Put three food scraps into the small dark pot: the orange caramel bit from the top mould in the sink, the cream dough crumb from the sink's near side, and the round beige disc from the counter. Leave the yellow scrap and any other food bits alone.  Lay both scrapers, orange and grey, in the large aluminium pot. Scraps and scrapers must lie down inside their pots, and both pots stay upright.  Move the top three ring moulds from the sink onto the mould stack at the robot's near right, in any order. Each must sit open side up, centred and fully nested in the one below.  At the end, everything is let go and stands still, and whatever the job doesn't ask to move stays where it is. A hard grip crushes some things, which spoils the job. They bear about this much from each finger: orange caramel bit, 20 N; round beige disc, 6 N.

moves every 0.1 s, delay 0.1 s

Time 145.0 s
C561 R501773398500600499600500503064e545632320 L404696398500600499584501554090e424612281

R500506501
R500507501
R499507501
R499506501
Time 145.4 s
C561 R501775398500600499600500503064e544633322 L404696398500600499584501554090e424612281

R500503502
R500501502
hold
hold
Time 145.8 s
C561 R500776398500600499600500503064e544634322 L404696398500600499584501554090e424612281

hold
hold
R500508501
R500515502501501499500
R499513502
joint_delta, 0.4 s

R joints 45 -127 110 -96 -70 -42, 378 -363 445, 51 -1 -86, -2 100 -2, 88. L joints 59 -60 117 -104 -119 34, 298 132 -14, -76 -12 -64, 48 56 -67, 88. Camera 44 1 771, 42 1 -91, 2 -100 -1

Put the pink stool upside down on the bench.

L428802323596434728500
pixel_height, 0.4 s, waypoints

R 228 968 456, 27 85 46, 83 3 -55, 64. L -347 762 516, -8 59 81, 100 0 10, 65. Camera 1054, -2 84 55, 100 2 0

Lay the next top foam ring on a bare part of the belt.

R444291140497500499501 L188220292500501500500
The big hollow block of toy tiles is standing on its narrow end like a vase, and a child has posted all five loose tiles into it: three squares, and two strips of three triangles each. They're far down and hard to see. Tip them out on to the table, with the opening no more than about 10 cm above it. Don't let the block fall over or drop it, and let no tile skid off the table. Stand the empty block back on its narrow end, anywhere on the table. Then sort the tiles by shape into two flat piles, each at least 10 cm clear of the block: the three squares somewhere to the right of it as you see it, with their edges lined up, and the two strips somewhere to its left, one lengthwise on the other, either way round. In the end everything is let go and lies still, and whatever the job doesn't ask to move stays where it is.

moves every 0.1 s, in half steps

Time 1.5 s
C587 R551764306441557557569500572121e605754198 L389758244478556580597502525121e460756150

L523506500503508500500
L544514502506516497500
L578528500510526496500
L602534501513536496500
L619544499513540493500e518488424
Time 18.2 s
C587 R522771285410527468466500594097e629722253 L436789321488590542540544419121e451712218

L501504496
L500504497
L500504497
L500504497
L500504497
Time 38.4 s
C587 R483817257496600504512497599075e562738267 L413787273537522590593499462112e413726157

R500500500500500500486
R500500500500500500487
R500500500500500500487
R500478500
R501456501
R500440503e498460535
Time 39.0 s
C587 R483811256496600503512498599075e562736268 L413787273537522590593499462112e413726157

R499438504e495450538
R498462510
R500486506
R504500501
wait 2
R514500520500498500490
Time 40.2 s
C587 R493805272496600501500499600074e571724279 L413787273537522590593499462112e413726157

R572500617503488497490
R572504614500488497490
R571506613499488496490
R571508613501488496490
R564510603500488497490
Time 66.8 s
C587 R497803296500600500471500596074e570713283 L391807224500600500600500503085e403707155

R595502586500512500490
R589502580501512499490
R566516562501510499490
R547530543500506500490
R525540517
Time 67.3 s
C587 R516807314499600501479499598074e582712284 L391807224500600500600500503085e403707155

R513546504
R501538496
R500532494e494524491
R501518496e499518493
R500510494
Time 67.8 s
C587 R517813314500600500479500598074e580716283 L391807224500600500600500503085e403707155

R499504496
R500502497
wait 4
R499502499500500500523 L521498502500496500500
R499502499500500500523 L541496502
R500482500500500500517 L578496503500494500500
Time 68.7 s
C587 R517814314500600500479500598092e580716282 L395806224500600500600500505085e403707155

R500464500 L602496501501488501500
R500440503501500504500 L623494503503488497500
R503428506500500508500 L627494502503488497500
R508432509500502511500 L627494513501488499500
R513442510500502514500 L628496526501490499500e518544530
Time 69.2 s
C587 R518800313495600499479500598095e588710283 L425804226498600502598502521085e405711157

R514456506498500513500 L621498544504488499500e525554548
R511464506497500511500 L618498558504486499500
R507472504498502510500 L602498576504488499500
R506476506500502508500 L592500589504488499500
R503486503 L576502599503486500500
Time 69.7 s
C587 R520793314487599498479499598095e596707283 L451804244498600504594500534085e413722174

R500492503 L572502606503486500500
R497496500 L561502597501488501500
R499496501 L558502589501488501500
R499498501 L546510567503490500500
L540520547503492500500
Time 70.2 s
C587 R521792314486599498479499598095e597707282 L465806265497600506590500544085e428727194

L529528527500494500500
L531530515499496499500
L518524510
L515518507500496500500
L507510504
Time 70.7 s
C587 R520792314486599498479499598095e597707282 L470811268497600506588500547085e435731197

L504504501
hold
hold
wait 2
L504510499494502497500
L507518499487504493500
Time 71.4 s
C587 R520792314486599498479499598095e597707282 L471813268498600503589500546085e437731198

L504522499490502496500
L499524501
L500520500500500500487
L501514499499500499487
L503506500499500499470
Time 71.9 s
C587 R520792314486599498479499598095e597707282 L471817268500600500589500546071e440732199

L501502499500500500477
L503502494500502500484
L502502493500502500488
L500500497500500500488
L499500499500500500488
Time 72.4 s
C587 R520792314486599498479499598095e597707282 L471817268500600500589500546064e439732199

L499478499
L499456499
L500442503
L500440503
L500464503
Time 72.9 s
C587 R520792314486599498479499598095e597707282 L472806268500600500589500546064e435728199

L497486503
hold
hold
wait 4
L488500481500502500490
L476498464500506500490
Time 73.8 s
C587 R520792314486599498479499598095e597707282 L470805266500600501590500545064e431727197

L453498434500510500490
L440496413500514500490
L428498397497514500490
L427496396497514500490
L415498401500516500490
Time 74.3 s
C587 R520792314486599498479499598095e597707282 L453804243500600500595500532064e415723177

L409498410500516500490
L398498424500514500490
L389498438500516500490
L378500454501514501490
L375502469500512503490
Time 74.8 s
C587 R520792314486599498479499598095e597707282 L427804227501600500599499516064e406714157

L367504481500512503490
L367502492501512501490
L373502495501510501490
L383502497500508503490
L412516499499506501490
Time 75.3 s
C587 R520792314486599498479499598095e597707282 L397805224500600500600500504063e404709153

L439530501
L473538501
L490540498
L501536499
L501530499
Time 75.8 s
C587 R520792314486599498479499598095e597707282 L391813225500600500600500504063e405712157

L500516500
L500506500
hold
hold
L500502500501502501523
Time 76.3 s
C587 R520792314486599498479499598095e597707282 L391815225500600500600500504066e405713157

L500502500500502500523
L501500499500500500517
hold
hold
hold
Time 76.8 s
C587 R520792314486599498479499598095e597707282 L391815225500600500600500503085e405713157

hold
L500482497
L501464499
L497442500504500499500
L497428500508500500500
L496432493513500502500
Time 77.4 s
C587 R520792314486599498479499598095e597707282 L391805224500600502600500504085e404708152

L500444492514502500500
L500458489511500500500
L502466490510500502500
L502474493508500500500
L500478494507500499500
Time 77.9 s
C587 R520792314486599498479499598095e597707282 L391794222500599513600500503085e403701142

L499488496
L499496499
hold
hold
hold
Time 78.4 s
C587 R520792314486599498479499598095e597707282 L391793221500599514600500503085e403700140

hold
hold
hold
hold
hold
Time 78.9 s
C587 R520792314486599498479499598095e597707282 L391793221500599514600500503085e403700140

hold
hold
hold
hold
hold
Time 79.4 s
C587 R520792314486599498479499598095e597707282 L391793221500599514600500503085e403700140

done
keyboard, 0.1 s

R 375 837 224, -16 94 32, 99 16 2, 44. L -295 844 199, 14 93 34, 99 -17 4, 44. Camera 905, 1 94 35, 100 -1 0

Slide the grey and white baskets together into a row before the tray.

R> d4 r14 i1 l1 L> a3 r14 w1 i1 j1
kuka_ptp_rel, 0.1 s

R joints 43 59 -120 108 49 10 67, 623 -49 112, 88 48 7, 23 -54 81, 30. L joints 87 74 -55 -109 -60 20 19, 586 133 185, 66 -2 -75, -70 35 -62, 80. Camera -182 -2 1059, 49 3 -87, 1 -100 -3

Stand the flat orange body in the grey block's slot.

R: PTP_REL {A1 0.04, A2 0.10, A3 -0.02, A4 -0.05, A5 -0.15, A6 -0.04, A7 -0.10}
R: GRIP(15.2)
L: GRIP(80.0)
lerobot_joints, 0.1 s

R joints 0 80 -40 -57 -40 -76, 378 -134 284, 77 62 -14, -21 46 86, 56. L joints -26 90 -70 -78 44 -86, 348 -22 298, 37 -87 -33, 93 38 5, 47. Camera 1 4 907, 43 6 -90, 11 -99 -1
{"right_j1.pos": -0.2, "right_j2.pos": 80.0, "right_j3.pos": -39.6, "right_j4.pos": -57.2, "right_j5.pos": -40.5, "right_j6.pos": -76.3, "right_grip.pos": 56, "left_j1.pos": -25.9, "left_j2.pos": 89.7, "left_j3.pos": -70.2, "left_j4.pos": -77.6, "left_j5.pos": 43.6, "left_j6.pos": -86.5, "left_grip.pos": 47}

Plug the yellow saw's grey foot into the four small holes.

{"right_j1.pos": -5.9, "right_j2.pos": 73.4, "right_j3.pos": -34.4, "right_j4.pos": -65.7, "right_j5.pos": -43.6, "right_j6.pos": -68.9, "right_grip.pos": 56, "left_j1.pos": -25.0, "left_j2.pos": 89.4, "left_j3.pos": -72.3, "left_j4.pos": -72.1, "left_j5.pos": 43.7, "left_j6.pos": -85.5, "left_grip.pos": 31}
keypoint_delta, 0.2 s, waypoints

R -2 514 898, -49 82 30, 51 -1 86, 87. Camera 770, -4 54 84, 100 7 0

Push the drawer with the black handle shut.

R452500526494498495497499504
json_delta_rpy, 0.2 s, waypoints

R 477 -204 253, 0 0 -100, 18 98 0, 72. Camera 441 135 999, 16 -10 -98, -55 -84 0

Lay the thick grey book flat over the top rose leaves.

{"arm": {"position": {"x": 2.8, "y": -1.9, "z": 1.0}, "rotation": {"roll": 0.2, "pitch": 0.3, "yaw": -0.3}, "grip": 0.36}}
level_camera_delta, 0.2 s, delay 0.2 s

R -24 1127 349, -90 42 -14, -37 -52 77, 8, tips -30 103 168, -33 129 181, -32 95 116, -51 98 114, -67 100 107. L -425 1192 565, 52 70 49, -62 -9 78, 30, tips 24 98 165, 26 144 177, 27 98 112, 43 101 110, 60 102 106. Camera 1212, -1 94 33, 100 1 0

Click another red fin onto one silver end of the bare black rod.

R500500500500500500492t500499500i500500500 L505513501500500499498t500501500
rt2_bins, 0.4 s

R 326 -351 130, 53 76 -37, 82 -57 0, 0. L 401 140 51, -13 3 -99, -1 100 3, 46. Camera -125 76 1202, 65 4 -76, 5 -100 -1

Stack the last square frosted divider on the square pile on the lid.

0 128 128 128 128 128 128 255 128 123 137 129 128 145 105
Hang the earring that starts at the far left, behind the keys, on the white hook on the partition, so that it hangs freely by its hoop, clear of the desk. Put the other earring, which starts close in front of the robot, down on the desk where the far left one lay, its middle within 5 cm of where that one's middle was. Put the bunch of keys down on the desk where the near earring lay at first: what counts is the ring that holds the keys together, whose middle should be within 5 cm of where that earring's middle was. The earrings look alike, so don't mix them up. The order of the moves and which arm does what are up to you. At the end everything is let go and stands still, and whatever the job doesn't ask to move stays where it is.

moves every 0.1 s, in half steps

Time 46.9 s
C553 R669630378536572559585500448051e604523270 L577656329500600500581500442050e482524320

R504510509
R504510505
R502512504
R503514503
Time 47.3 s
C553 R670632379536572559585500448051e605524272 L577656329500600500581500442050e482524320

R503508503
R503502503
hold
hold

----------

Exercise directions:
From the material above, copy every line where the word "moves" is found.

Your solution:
moves every 0.1 s, delay 0.1 s
moves every 0.1 s, in half steps
Hang the earring that starts at the far left, behind the keys, on the white hook on the partition, so that it hangs freely by its hoop, clear of the desk. Put the other earring, which starts close in front of the robot, down on the desk where the far left one lay, its middle within 5 cm of where that one's middle was. Put the bunch of keys down on the desk where the near earring lay at first: what counts is the ring that holds the keys together, whose middle should be within 5 cm of where that earring's middle was. The earrings look alike, so don't mix them up. The order of the moves and which arm does what are up to you. At the end everything is let go and stands still, and whatever the job doesn't ask to move stays where it is.
moves every 0.1 s, in half steps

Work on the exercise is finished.